The al fresco section

It was a breezy summer night when I chose a table at the al fresco section of the restaurant, nestled in the Artist Quarter close to the Old City. In fact, I watched the end of the colourful water fountain show on the periphery of the Tower of David just before making it to the restaurant.

Chef Moshe Basson

The owner, Chef Moshe Basson believes in the art of slow cooking and the importance of local herbs to add flavour to food. At The Eucalyptus, he presents a modern take on Biblical cuisine. Armed with fragrant bunches of herbs in his hands, he joined us at our table to offer a glimpse of how the restaurant came about.

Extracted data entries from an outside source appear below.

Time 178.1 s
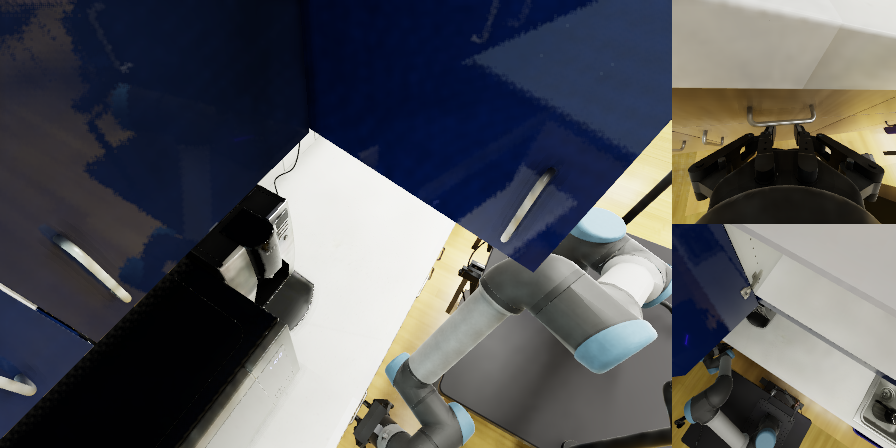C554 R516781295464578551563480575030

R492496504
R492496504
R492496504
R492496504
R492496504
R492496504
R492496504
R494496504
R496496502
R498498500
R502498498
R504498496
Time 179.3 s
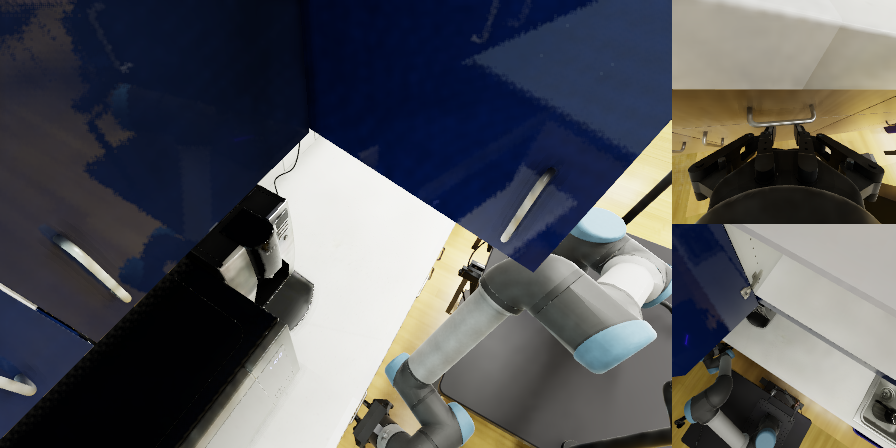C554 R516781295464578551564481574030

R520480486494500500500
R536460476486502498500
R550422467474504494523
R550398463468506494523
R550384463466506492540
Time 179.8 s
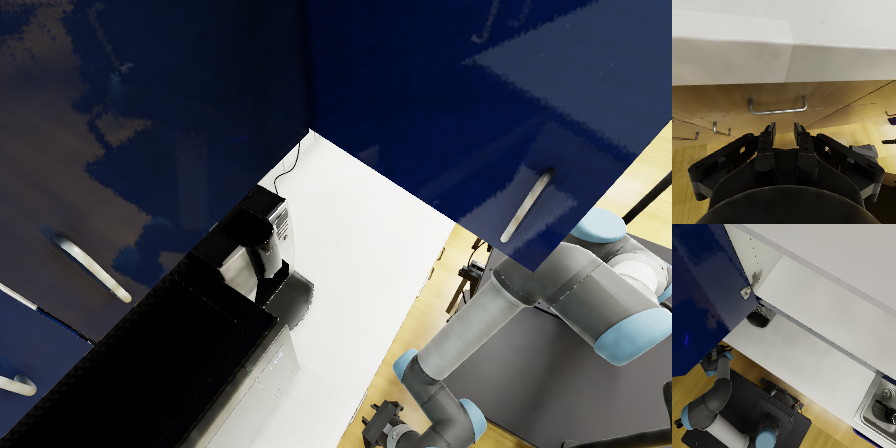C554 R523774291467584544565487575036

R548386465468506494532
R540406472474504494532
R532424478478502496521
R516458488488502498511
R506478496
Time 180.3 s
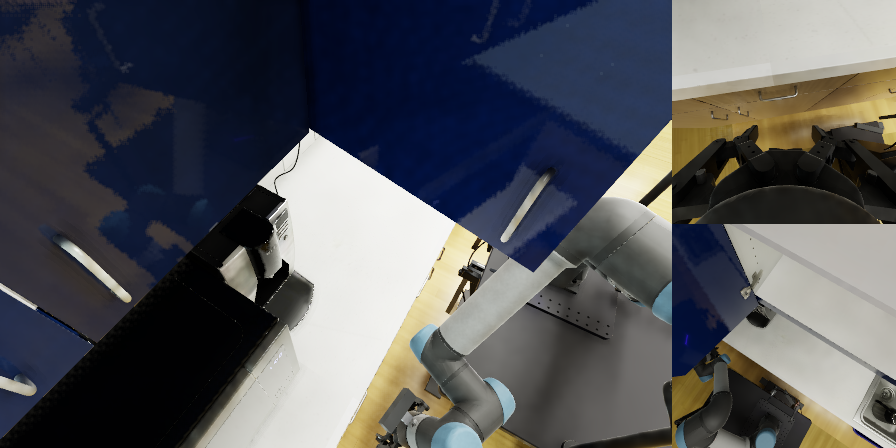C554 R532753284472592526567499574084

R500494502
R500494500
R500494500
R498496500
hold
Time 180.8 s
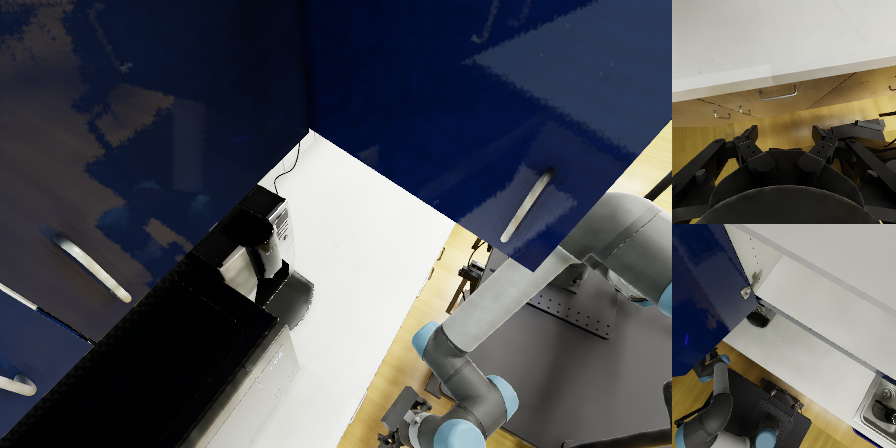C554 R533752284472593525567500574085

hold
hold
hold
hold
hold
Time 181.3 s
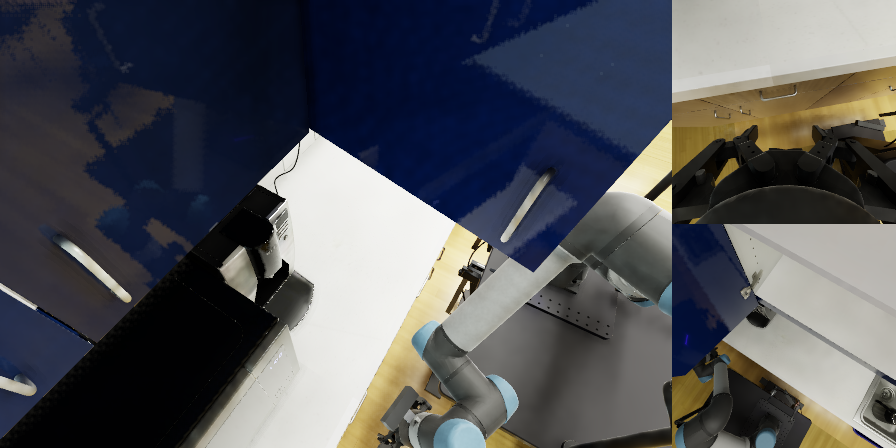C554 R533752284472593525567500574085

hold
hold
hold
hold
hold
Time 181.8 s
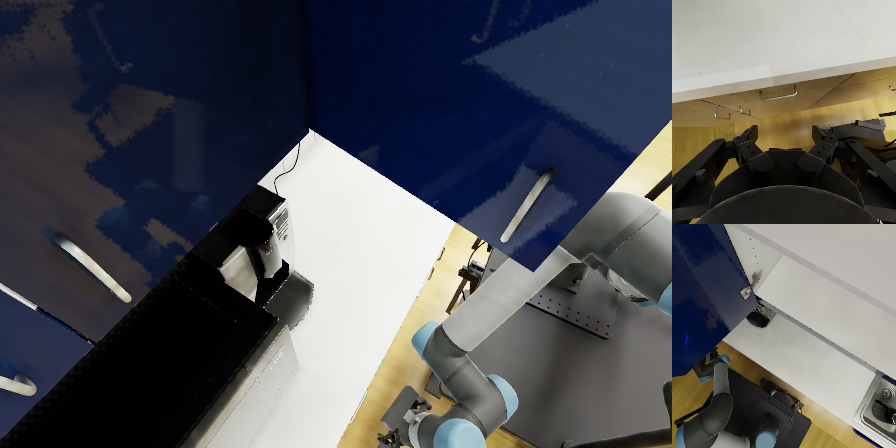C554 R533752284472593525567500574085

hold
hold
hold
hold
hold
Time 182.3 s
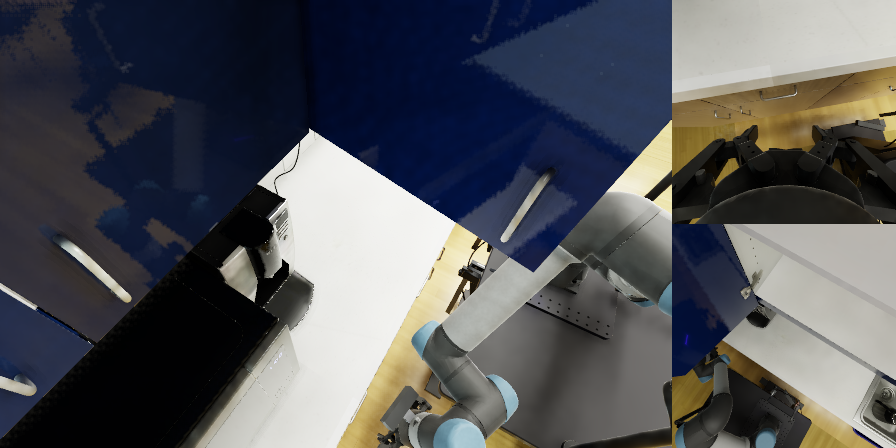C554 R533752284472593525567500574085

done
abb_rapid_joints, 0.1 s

Basson was very interested in what people ate during Biblical times and he began researching the dishes, spices and herbs that found a place in the holy text. Basson found that many of them still grew in Jerusalem and Judea’s hills. It was just that people had forgotten about them.

Hot and crispy roasted cauliflower in Har Bracha tahini and lemon tomato cream

I listened to Basson, while tucking into roasted cauliflower, oriental cevice and fire-roasted eggplant with aged pomegranate syrup. The flavours and textures exploded in my mouth even as the mellow spirit of Jerusalem in the evening added an invisible flourish to my meal.

The main restaurant

The main restaurant is housed in an old stone building whose balcony affords spectacular views of the sunset. There, a huge dinner party performed the maqlouba ritual under Basson’s supervision.

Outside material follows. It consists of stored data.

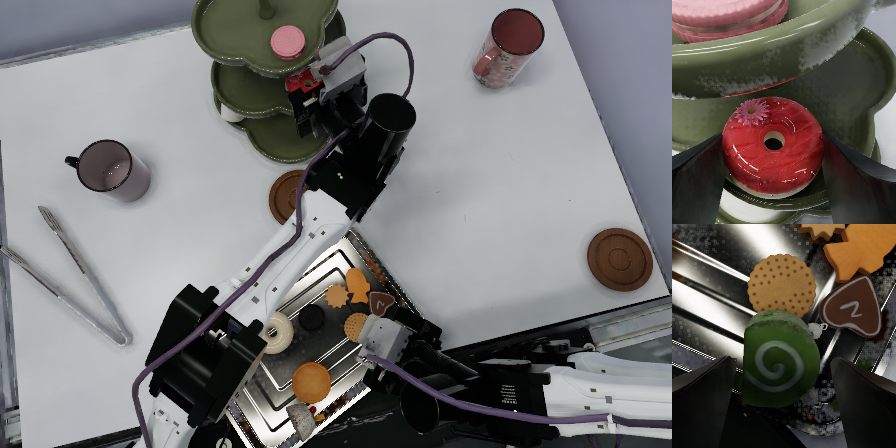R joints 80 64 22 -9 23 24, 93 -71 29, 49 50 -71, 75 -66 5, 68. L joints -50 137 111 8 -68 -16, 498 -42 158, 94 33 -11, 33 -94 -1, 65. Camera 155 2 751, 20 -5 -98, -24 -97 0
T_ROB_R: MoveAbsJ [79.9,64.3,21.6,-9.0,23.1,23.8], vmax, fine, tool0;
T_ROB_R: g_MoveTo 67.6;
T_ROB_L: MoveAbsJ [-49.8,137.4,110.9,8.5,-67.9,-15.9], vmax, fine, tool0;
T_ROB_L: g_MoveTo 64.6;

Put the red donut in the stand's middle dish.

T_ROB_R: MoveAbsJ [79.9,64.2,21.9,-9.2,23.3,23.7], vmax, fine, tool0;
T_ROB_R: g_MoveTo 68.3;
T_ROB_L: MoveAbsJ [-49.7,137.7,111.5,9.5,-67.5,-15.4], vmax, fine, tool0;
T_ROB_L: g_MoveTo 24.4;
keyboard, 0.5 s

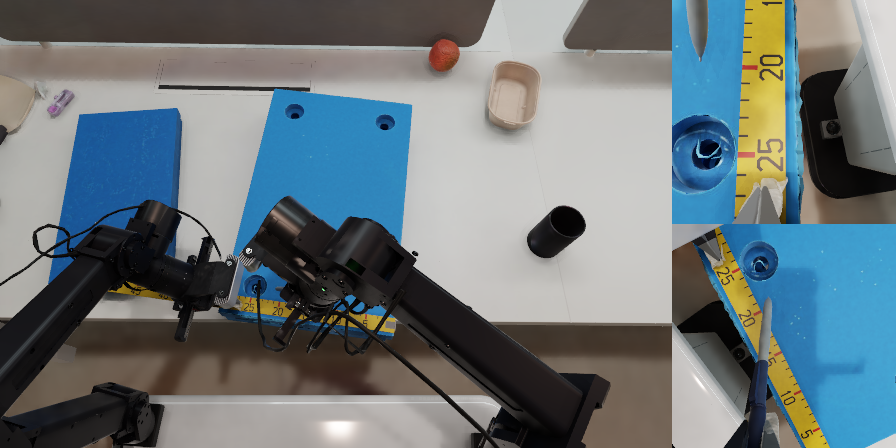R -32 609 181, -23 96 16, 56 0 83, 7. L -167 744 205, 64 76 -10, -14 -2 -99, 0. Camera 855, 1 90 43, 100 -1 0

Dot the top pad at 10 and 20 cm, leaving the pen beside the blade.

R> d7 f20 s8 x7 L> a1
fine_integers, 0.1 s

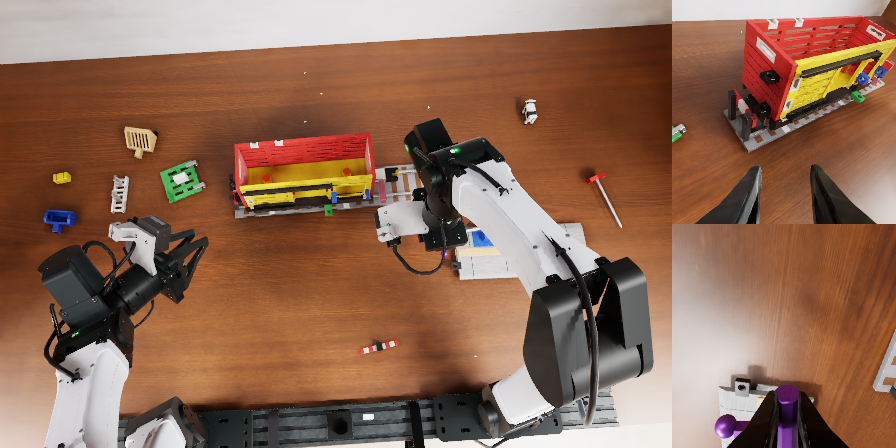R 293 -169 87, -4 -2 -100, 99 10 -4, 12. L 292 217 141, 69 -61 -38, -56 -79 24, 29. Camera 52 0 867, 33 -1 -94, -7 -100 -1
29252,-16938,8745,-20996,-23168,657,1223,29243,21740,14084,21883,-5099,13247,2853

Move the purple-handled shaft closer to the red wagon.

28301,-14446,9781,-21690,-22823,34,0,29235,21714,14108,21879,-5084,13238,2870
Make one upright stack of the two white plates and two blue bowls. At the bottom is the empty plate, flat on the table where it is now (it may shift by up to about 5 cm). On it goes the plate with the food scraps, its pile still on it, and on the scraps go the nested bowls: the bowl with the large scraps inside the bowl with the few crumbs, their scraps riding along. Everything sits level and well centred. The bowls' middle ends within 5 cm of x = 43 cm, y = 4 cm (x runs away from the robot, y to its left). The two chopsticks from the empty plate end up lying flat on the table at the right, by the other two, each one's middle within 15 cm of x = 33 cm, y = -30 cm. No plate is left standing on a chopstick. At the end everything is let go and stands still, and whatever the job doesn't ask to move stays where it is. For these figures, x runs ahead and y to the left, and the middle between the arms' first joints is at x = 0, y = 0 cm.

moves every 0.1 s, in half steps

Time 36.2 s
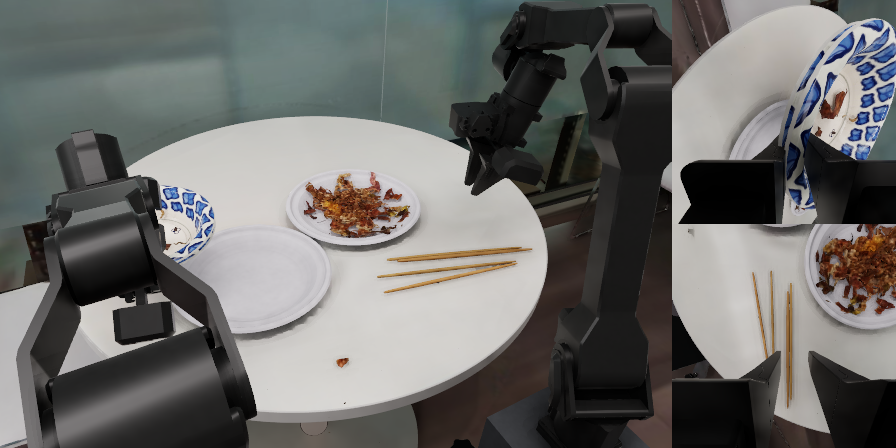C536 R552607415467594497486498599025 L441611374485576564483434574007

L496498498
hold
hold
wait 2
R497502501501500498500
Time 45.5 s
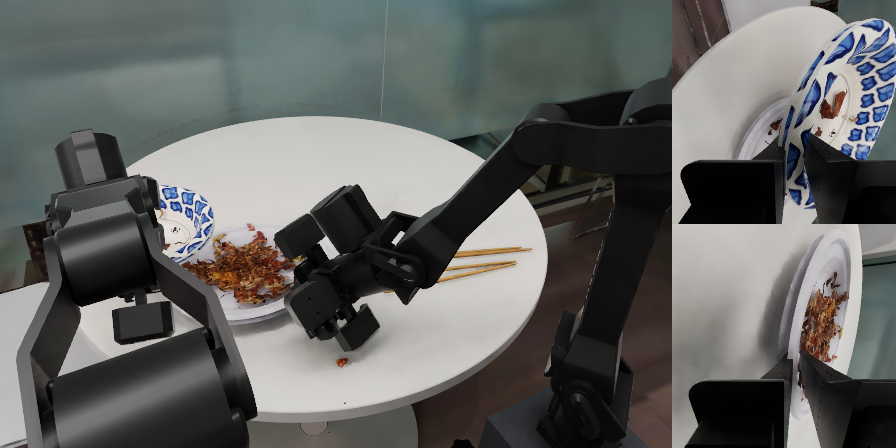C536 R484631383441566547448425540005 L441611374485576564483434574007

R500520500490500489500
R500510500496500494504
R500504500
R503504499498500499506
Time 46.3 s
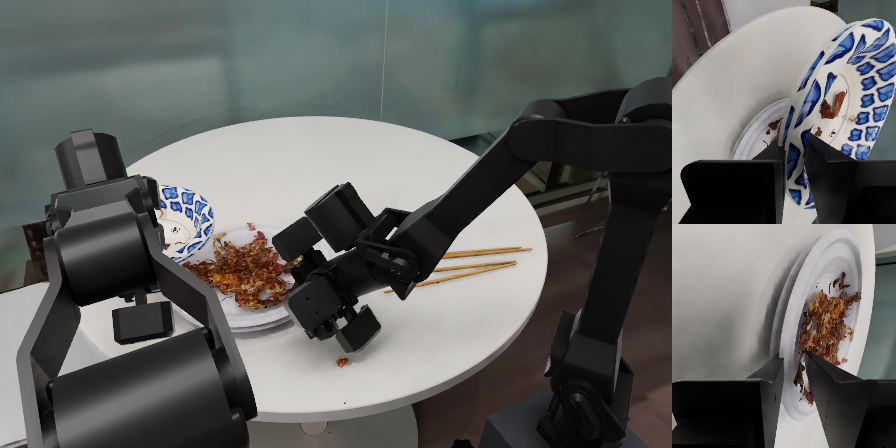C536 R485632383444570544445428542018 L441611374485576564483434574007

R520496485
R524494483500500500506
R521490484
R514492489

Maqlouba is a kind of biryani that’s cooked upside down with layered rice, vegetables and chicken. But before tipping it over, one moves their hands over the tureen seven times, with the dinner party reciting seven Jewish incantations. Then, you make a wish and tip over the maqlouba. If it ends up perfectly on the serving dish, your wish might just come true!

Espresso soup glasses

I was fortunate enough to perform a mini-version of the maqlouba wish-granting ritual at our table, but before that, I made the most of the “espresso soup glasses” that allowed us to sample various delicious soups on the menu. My favourite was the artichoke soup with almond cream.

Local bread with seasonal dips

Speaking about drinks, people did trip on wine even in Biblical times. So we tried an Israeli Cabernet Sauvignon called Teperberg "Vision" 2016 and a Shapiro wheat beer from Beit Shemesh. They went excellently with the wonderful local bread and three kinds of flavourful dips.

Stuffed figs

The mains were a blur of wonderful eggplant and meat steaks and couscous with divine stuffed figs and pate macaroons making up the sweet ending. But the point is, that you need to book a ticket to Jerusalem as soon as possible and fill your tummy with all those Biblical temptations.

Psst..If you go in winter, you could even sign up for a cooking class.

King Solomon Couscous

Address: The Eucalyptus Restaurant Felt alley (between Hativat Yerushalayim 14 and Dror Eliel st.), Jerusalem 9411714

Opening Hours: Mon-Fri and Sun, 5-11pm

Website: http://www.the-eucalyptus.com

For now, make a culinary journey to Israel with Chef Vicky Ratnani and Gil Hovav’s recipe for zalabia, or schug as it is more popularly known in Israel:

1. For the Schug, put coriander, chillies, garlic, salt, pepper and cardamom powder in the grinder and blend it up. Prior warning, Itis quite hot.

2. For the Zalabia, keep your flour mixture of salt, yeast, flour, water and oil ready and rested. Now fry them lightly brown. Enjoy!